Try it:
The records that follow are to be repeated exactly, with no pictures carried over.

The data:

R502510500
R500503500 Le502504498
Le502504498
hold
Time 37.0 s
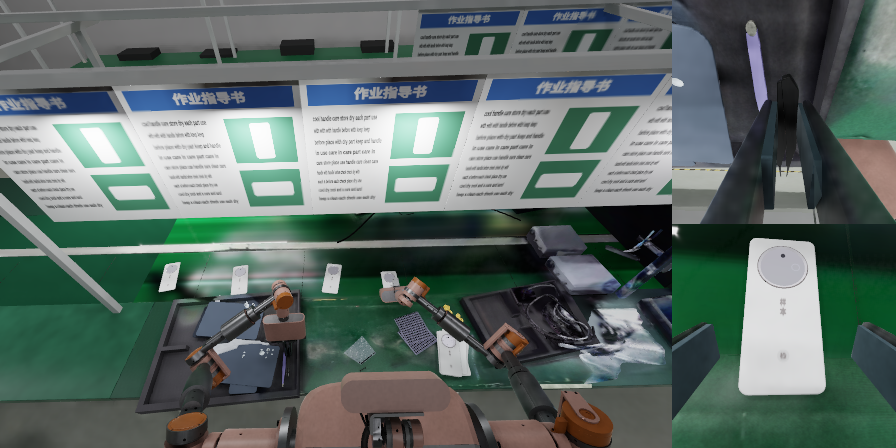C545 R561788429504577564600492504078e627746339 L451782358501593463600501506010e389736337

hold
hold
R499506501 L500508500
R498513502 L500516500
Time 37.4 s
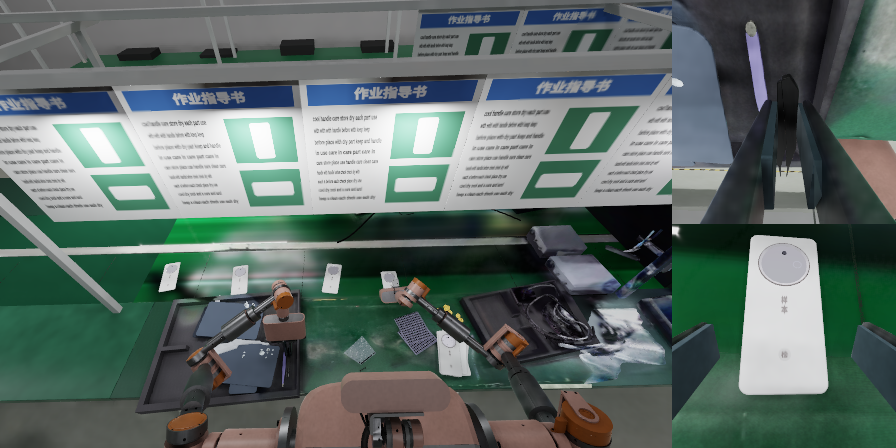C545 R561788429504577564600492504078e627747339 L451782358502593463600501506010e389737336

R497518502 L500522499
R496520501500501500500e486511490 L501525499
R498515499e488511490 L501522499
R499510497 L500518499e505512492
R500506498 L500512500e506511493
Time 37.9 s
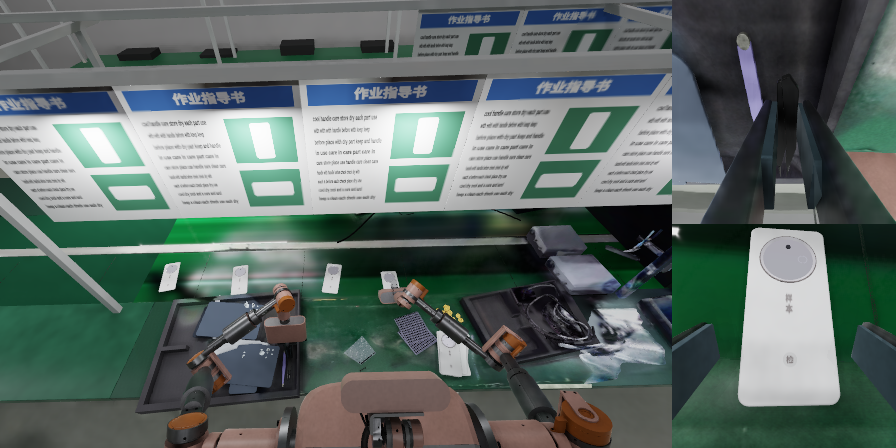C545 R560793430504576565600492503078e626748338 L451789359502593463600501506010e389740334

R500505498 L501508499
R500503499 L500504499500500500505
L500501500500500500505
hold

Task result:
R502510500
R500503500 Le502504498
Le502504498
hold
Time 37.0 s
C545 R561788429504577564600492504078e627746339 L451782358501593463600501506010e389736337

hold
hold
R499506501 L500508500
R498513502 L500516500
Time 37.4 s
C545 R561788429504577564600492504078e627747339 L451782358502593463600501506010e389737336

R497518502 L500522499
R496520501500501500500e486511490 L501525499
R498515499e488511490 L501522499
R499510497 L500518499e505512492
R500506498 L500512500e506511493
Time 37.9 s
C545 R560793430504576565600492503078e626748338 L451789359502593463600501506010e389740334

R500505498 L501508499
R500503499 L500504499500500500505
L500501500500500500505
hold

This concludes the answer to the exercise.